Using the HDHacker utility I imaged a laptop’s MBR. The file was just 512 bytes, and this is how it appeared in a hex editor:
The first 446 bytes is the boot code, which is copied to physical memory and executed by the BIOS after the Power On Self-Test (POST). In turn, this code will load up the boot partition and execute another bootloader such as GRUB or LILO. Within the bootloader, the parameters for the next stage of the boot process (partition, kernel image, etc.) are determined.
Somewhere within the first 446 bytes of the MBR that was imaged, we also find the ‘
#SafeBoot’ string – this is usually an indicator that a full disk encryption system was used. A list of strings associated with the different encryption products is available on the Guidance Software blog post.
After the boot code, at address 0x01B8 to 0x01BE, there is a disk signature.
Marking the end of the MBR is the ‘0x55AA’ signature.
The Partition Table
The following 64 bytes contains the partition table:
Each entry in the partition table tells the operating system the filesystem type and the partition size. This is probably where we read and write information on a partition editor.
Since only four partitions can be mapped within the MBR, we shouldn’t expect to be able to have more than four primary partitions on a given disk. We can, however, map an ‘extended partition’ that might contain several logical partitions.
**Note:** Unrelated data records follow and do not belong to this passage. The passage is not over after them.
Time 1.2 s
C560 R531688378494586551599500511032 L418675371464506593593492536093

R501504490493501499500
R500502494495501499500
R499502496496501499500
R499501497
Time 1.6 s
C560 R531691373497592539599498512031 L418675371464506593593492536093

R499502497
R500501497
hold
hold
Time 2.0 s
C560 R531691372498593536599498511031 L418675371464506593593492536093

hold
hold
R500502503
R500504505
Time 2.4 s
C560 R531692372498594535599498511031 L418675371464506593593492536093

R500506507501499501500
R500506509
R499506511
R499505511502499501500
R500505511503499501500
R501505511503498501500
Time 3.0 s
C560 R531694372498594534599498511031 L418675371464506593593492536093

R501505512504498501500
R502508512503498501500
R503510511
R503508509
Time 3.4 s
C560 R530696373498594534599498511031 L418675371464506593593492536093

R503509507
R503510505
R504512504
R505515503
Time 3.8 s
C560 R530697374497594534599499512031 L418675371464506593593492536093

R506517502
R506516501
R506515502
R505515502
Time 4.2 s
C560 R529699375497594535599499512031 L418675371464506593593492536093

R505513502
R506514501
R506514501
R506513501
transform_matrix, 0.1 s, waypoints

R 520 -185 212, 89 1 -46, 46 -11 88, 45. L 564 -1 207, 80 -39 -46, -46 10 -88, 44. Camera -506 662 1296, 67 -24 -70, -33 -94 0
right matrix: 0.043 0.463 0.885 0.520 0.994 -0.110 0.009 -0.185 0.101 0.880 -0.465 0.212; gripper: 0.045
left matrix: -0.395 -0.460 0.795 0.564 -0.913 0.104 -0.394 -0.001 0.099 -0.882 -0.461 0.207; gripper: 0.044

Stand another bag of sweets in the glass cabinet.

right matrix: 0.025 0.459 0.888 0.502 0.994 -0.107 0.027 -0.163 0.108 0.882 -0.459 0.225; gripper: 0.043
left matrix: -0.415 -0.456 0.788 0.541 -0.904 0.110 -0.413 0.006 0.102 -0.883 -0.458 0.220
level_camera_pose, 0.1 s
Can we decode the following partition table entry?:
80 20 21 00 07 FE FF FF 00 08 00 00 00 D8 42 25
The first step is to look at how the bits are actually grouped, and determine what each group represents. According to the Microsoft TechNet page, the bits are grouped as follows:
[1000 0000] [0010 0001] [0000 00]  [1111 1110] [1111 1111]    [1101, 1000, 0100, 0010, 0010, 0101]
[Boot Indicator] [Starting Head] [Starting Sector] [System ID] [Ending Head] [Ending Sector]
The Boot Indicator value, more specifically the first bit, marks this as an active partition – this will either be 0x00 for inactive or 0x80 for active.
With a bit of hex-binary-decimal arithmetic, it should be possible to calculate the approximate size of the partition from the final 32 bits in the table entry. Coverted to hexadecimal the value in our table is 0xD84225, and in decimal that is 14,172,709.
For an older disk a sector is 512 bytes, so that multiplied by 14,172,709 gives us just over 7GB, which seems a little too small. More recent hard disks have sectors of 4096 bytes, so the partition size in that case would be just under 60GB. Since that is the only partition in the table, we can say it’s likely the MBR was on a 60GB hard drive.